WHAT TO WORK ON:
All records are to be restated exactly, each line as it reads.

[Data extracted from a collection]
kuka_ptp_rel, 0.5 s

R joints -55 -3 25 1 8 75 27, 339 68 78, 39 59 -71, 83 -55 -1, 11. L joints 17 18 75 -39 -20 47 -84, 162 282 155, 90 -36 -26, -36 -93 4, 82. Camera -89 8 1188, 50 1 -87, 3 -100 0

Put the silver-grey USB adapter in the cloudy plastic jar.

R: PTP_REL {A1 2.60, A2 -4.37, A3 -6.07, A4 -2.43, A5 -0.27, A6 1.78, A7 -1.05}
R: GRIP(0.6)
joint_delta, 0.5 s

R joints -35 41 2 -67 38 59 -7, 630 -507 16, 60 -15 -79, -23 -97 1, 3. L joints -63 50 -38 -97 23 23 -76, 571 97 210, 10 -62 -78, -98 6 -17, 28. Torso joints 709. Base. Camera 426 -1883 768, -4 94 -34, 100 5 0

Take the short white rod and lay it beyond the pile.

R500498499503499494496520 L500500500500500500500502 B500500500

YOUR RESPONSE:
kuka_ptp_rel, 0.5 s

R joints -55 -3 25 1 8 75 27, 339 68 78, 39 59 -71, 83 -55 -1, 11. L joints 17 18 75 -39 -20 47 -84, 162 282 155, 90 -36 -26, -36 -93 4, 82. Camera -89 8 1188, 50 1 -87, 3 -100 0

Put the silver-grey USB adapter in the cloudy plastic jar.

R: PTP_REL {A1 2.60, A2 -4.37, A3 -6.07, A4 -2.43, A5 -0.27, A6 1.78, A7 -1.05}
R: GRIP(0.6)
joint_delta, 0.5 s

R joints -35 41 2 -67 38 59 -7, 630 -507 16, 60 -15 -79, -23 -97 1, 3. L joints -63 50 -38 -97 23 23 -76, 571 97 210, 10 -62 -78, -98 6 -17, 28. Torso joints 709. Base. Camera 426 -1883 768, -4 94 -34, 100 5 0

Take the short white rod and lay it beyond the pile.

R500498499503499494496520 L500500500500500500500502 B500500500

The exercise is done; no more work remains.